As a vegan, it is easy to eat 30 different fruits and vegetables a week, and to add in fiber from wholemeal bread, rice and pasta, and to eat a wide variety of delicious legumes, too. But as soon as you add a piece of meat or fish onto a plate, you start to crowd out the vegetables. If you add fries to the plate too, not only are you adding in oil (which can also be a problem for immunity) but it leaves no space for those essential micronutrients that can protect us from invading pathogens. Plus, all processed meats are carcinogenic, while all red meat is classified as ‘probably carcinogenic’, so why introduce these dangers into your body in the hope that your immune system can tackle them?
By putting plants front and center at every meal, you are ensuring that you are feeding your body in an optimal way – a way that will help your immune system stay fighting fit.
This is not just theoretical! The immune system relies on white blood cells that produce antibodies to combat bacteria, viruses, and other invaders. Vegetarians have been shown to have more effective white blood cells when compared to nonvegetarians, due to a high intake of vitamins and low intake of fat.

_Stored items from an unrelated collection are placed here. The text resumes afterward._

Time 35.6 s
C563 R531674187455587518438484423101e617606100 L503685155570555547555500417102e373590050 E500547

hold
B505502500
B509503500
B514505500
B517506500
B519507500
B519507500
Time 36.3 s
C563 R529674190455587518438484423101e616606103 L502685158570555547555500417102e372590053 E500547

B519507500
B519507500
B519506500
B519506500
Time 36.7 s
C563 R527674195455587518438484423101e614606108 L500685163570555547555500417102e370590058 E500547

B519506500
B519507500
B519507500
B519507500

Studies have also shown that limiting dietary fat helps strengthen immune defenses. And a whole food plant-based diet is naturally lower in fat than the Standard American diet, which is why vegans tend to be slimmer than vegetarians, who are slimmer than meat-eaters. Maintaining a healthy weight can also benefit the immune system. Obesity has been linked to increased risk for influenza and other infections such as pneumonia and Covid-19.
Supporting your immune system is a lifelong process. Managing stress through walking, meditation, or mindfulness, getting good sleep and plenty of exercise can all play a part. Limiting alcohol, and avoiding drugs and tobacco will also have a positive impact. But we must feed our bodies right, and on this issue, doctors and researchers agree: Our immune systems are best supported by a wholefood plant-based diet.